Exporting TiDB Database Table Data by Time

translator_bot · June 22, 2024, 1:20pm

Note:
This topic has been translated from a Chinese forum by GPT and might contain errors.

Original topic: Tidb数据库表数据按时间导出

| username: 普罗米修斯

[TiDB Usage Environment] Production Environment
[TiDB Version] 5.2.4
[Encountered Issues:]

Are there any tools to export database table data on a 3-month cycle and then import it back into the database? The purpose is to export part of the data from the production database and then import it into the development database for testing, all within the same TiDB instance.
How should one delete databases or tables with large amounts of data to avoid significant impact on business operations?
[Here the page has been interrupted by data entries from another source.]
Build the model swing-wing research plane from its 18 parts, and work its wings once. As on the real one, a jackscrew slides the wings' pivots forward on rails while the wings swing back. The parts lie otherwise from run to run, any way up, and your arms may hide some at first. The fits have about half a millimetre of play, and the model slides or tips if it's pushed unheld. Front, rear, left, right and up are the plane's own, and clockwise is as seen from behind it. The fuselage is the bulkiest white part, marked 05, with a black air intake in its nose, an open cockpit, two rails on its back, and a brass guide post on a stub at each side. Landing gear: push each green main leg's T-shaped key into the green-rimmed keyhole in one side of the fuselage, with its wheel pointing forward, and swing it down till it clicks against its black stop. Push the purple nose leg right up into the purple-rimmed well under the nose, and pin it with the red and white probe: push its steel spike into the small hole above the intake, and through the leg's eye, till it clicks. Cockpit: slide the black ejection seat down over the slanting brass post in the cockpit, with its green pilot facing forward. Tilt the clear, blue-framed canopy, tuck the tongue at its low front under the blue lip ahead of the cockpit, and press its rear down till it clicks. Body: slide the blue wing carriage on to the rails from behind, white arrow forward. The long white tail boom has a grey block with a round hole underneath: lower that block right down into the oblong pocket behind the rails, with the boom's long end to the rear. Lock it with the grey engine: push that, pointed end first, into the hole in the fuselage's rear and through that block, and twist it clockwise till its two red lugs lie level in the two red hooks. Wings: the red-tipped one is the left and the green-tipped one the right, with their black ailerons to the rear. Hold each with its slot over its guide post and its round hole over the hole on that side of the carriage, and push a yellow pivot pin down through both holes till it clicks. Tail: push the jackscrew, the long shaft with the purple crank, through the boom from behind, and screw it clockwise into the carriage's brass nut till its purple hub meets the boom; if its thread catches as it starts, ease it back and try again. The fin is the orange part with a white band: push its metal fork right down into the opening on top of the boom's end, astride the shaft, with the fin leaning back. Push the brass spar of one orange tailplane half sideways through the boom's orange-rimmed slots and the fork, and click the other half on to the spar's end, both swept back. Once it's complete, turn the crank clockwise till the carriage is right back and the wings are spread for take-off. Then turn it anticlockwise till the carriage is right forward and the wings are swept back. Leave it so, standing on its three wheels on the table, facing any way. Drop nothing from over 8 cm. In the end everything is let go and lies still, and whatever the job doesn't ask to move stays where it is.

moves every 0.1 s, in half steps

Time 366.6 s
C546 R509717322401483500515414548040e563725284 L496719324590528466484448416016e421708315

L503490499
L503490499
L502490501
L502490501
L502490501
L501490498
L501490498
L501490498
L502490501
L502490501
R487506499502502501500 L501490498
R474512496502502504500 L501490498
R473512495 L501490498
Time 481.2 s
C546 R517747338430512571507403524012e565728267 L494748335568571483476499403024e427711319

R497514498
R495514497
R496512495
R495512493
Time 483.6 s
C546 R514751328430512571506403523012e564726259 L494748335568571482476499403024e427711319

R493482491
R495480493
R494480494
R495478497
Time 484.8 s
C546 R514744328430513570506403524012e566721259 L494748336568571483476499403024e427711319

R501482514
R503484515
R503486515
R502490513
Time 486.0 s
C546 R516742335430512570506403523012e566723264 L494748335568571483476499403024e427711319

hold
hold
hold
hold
translator_bot · June 22, 2024, 1:20pm

| username: Jellybean | Original post link

There are actually many methods.

For small amounts of offline data, you can use Dumpling and Lightning to import. For large amounts of data, use BR, or use TiCDC for real-time synchronization.
It is recommended to use partitioned tables, partitioned by time. This allows you to delete historical data at any time with minimal impact on the cluster.

translator_bot · June 22, 2024, 1:20pm

| username: 普罗米修斯 | Original post link

Can duimping specify a 3-month export by time?

translator_bot · June 22, 2024, 1:20pm

| username: Jellybean | Original post link

My impression is that you can specify the WHERE condition to export data. If the data volume is not large, you can completely use mysqldump to export and import. We often do this in scenarios with millions or tens of millions of rows, as it is simple and straightforward when time is not a constraint.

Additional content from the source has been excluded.